A Holocaust survivor, Lilian Levy, spoke of the wider atrocities
committed against the Jews by the Nazis. She and her parents,
hiding in Holland, had been tricked by a radio announcement that a
prisoner exchange had been agreed between Germany and Britain.
"My family and I left our hiding place, and applied to be
exchanged," she said. "But instead we were transported to Belsen,
where people starved to death, or were shot at random, or savaged
by dogs at the whim of sadistic guards. In those conditions, my
parents made me eat what little food they had received, while they
starved to death early in 1945. I was then five years old.
"I would like to think that my parents' hope for me has been
fulfilled. They gave me their food that I might live. And they now
live on in me, and in my children, and in my grandchildren."
Three Holocaust survivors spoke during the service.

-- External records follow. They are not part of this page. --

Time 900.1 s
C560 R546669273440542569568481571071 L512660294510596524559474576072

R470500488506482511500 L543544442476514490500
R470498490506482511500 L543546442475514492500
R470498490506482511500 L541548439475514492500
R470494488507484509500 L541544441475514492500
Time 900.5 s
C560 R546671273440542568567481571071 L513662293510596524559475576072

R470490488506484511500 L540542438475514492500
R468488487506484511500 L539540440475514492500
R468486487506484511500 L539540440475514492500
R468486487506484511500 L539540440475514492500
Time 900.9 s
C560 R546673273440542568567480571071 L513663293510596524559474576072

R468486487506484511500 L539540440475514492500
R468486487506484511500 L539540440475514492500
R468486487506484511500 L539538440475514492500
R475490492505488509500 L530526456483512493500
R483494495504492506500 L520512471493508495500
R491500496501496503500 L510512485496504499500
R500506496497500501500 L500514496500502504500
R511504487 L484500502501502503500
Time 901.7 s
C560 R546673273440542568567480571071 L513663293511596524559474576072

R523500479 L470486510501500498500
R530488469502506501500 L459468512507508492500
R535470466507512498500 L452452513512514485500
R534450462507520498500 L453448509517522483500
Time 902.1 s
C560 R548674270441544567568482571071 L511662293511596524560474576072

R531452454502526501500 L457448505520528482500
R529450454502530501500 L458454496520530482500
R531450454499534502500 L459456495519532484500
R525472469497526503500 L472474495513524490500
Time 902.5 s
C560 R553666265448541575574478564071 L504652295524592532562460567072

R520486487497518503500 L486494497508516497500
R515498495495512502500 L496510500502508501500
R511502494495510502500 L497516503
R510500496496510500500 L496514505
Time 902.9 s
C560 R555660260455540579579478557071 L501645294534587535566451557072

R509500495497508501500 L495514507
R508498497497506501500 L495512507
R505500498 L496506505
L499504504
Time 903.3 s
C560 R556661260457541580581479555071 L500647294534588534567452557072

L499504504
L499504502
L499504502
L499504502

Their
testimonies were painful to hear; but also full of hope, fulfilling
the event's billing as "A service of solemn remembrance and hope on
the 75th anniversary of Kristallnacht".
At the start of the service, the Shoah candelabra from Belsize
Square Synagogue was processed into the Abbey's Sacrarium. Later,
its six candles were lit by a Kristallnacht survivor and her
grandson; a rabbi; a canon of Westminster Abbey; and by senior
diplomats from the Israeli and German embassies in London,
including the Israeli ambassador, Daniel Taub.
The service included elements of both Christian and Jewish
worship, including music led by the choirs of Belsize Square and
West London synagogues. The Cantor from Belsize Square, Paul
Heller, recited the Holocaust prayer El Malei Rachamim.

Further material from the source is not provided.